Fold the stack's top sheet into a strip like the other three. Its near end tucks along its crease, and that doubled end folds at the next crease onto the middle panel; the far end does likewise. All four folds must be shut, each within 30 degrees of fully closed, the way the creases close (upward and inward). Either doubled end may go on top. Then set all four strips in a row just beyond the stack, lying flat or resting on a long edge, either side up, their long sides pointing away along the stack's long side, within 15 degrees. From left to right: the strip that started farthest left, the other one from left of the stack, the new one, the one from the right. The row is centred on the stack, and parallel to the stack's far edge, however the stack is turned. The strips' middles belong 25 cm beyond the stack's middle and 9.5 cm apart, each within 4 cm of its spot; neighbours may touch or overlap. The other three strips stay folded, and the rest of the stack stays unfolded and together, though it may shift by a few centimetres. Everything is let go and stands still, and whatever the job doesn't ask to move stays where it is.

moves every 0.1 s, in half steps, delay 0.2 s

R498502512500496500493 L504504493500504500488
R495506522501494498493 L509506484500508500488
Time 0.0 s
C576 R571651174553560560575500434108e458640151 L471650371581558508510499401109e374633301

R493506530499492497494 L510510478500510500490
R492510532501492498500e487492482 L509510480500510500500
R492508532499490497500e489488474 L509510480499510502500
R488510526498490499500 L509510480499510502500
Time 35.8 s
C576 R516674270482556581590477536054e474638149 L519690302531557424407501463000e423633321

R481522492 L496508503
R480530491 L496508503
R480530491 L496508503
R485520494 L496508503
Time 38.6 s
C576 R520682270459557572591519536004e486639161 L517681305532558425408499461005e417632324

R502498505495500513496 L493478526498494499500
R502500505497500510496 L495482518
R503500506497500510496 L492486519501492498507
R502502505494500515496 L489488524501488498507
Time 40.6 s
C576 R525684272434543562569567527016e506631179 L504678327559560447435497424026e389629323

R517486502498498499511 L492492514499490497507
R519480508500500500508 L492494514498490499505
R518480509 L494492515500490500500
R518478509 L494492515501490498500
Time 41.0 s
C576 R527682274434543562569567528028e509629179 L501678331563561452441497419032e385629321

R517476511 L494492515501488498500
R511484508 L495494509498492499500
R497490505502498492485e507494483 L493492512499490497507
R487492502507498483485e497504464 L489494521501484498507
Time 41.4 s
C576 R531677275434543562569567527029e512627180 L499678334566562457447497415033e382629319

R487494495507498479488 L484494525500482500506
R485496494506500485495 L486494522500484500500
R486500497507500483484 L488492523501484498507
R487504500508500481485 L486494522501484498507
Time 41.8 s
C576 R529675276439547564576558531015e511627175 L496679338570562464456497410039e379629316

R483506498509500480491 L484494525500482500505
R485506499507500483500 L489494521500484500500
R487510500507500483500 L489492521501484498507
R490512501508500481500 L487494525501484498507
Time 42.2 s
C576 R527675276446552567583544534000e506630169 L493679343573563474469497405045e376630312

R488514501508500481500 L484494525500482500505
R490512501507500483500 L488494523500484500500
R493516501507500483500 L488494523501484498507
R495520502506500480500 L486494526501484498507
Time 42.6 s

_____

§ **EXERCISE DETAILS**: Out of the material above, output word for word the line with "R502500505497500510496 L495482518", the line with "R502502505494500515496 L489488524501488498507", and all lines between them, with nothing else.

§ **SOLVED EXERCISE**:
R502500505497500510496 L495482518
R503500506497500510496 L492486519501492498507
R502502505494500515496 L489488524501488498507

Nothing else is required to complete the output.